Aggregation is done with the raw pymongo driver methods, but since Mongoengine is built on top of this driver you access the raw collection object from your class with the ._get_collection() method:
Local._get_collection().aggregate([
# Match the documents that have the required user
{ "$match": {
"points.user": user
}},
# unwind the embedded array to de-normalize
{ "$unwind": "$points" },
# Matching now filters the elements
{ "$match": {
"points.user": user
}},
# Group back as an array
{ "$group": {
"_id": "$_id",
"token": { "$first": "$token" },
"points": { "$push": "$points" }
}}
])
If you have MongoDB 2.6 or greater on your server and your "user/points" combination is always unique you can alternately filter without the $unwind|$match|$group cycle using the $map and $setDifference operators available there:
Local._get_collection().aggregate([
# Match the documents that have the required user
{ "$match": {
"points.user": user
}},
# Filter the array in place
{ "$project": {
"token": 1,
"points": {
"$setDifference": [
{
"$map": {
"input": "$points",
"as": "el",
"in": {
"$cond": [
{ "$eq": [ "$$el.user", user ] },
"$$el",
false
]
}
}
},
[false]
]
}
}}
])
In the second case there the $cond is a ternary operator which takes a logical expression as it's first argument and the values to return when that expression is either true or false as it's other arguments. Inside the $map, each element is tested to see if the condition is true, in this case "is the user field equal to the selected user".
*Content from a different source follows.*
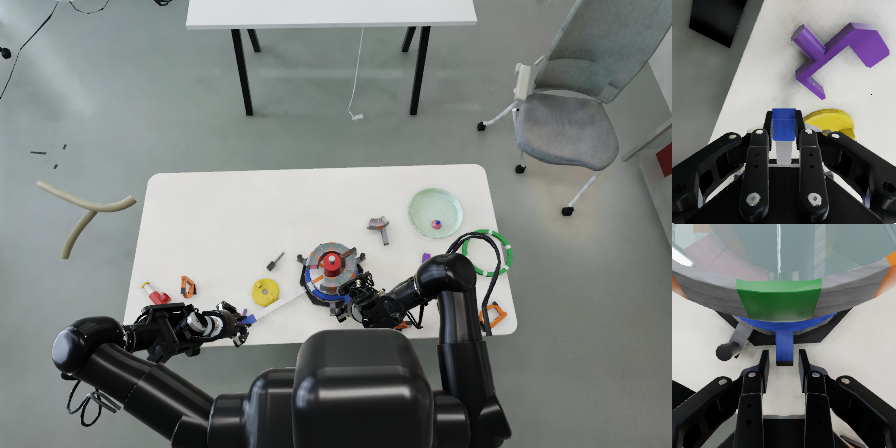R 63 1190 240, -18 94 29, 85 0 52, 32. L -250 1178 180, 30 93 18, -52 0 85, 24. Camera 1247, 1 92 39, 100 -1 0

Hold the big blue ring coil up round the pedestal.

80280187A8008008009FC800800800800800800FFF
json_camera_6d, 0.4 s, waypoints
Either the content of that array position is returned or otherwise false. The $setDifference takes the resulting array and "filters" the false values out, so only the matching elements are returned.
In the legacy approach, the $unwind pipeline operator is used to effectively turn each array element into it's own document with all other parent properties. This allows you to apply the same $match condition, which unlike the initial query actually removes the documents which now as single elements no longer match your condition. You always want the first stage as there is no point processing this $unwind|$match combination on all of the documents that might not contain your matching condition.
The $group stage brings everything back into line per document. Using the $first option to return all other fields that were essentially duplicated by the $unwind and the $push operator to rebuild the array with the matching elements.
So while there no "built-in" methods to MongoEngine to do this sort of query, you can do this the MongoDB way by accessing the raw driver.
Also note that if you only expected one element to match in any array for your given "user" or other query, then you could alternately use the field projection form available to the raw driver as well. But the aggregation method is required for any more than one matching element of the array.